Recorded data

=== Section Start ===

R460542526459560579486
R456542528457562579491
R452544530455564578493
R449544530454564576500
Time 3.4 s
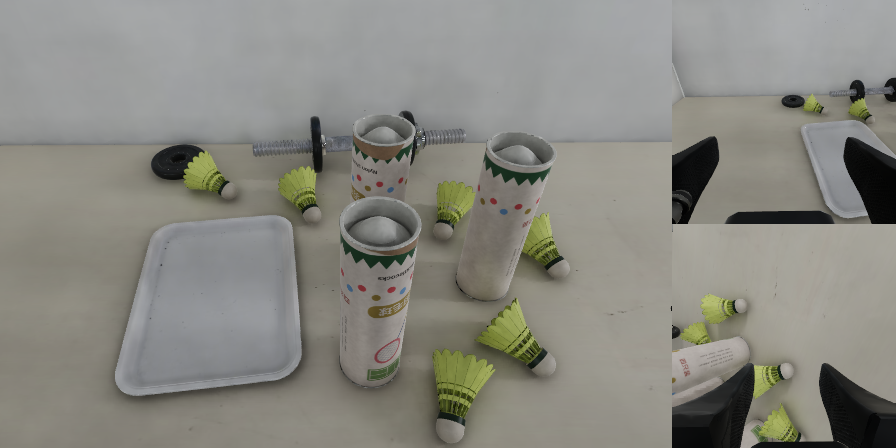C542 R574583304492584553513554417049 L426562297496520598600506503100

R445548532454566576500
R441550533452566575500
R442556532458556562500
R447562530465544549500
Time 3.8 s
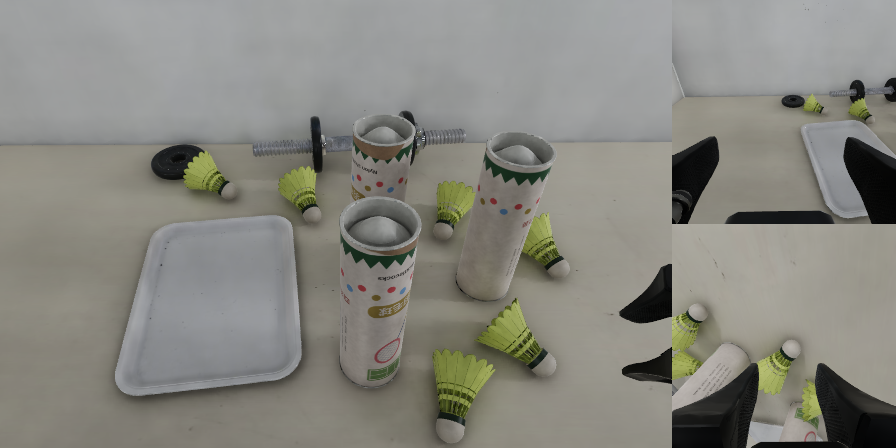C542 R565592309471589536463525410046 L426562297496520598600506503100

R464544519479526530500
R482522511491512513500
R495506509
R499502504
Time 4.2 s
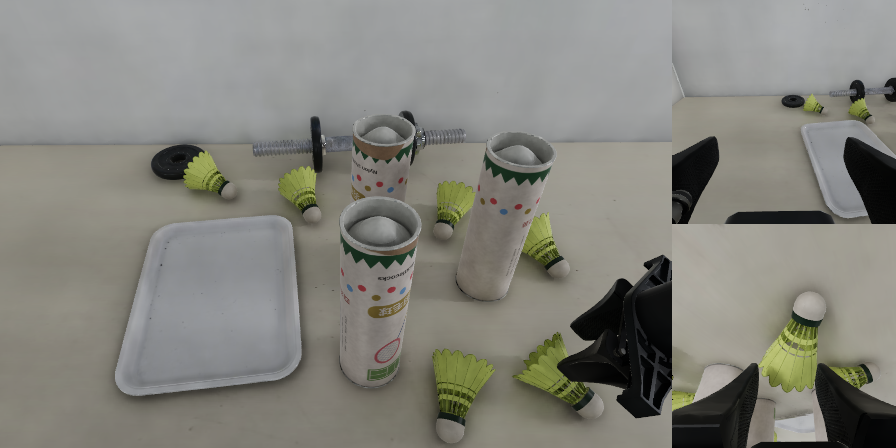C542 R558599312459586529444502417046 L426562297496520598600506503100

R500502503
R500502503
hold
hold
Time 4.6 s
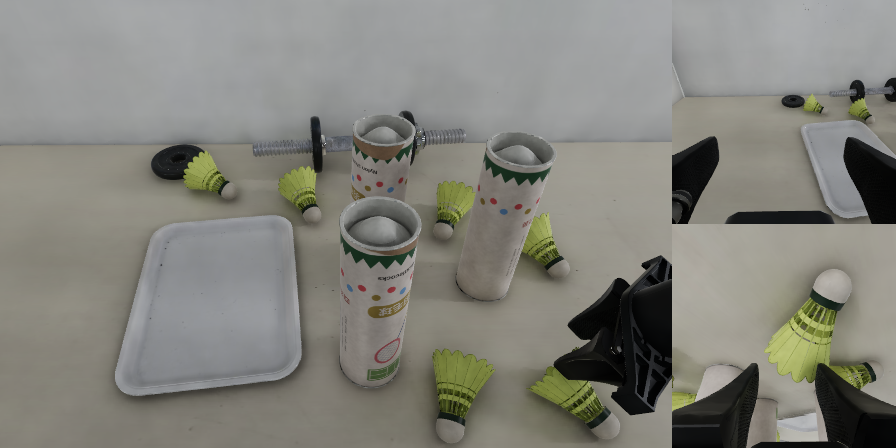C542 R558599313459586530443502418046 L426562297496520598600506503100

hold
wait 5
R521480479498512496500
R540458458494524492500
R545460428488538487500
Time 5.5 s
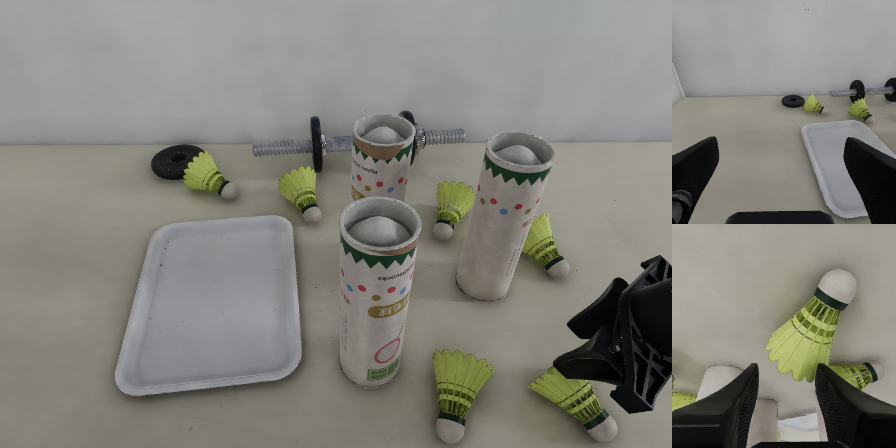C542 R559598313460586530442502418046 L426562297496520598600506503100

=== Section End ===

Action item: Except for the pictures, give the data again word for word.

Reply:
R460542526459560579486
R456542528457562579491
R452544530455564578493
R449544530454564576500
Time 3.4 s
C542 R574583304492584553513554417049 L426562297496520598600506503100

R445548532454566576500
R441550533452566575500
R442556532458556562500
R447562530465544549500
Time 3.8 s
C542 R565592309471589536463525410046 L426562297496520598600506503100

R464544519479526530500
R482522511491512513500
R495506509
R499502504
Time 4.2 s
C542 R558599312459586529444502417046 L426562297496520598600506503100

R500502503
R500502503
hold
hold
Time 4.6 s
C542 R558599313459586530443502418046 L426562297496520598600506503100

hold
wait 5
R521480479498512496500
R540458458494524492500
R545460428488538487500
Time 5.5 s
C542 R559598313460586530442502418046 L426562297496520598600506503100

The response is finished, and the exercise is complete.